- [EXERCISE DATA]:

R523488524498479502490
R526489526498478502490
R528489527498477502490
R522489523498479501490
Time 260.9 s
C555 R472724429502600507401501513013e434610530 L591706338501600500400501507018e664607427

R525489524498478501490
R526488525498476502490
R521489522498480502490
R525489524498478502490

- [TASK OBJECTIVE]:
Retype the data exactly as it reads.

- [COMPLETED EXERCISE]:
R523488524498479502490
R526489526498478502490
R528489527498477502490
R522489523498479501490
Time 260.9 s
C555 R472724429502600507401501513013e434610530 L591706338501600500400501507018e664607427

R525489524498478501490
R526488525498476502490
R521489522498480502490
R525489524498478502490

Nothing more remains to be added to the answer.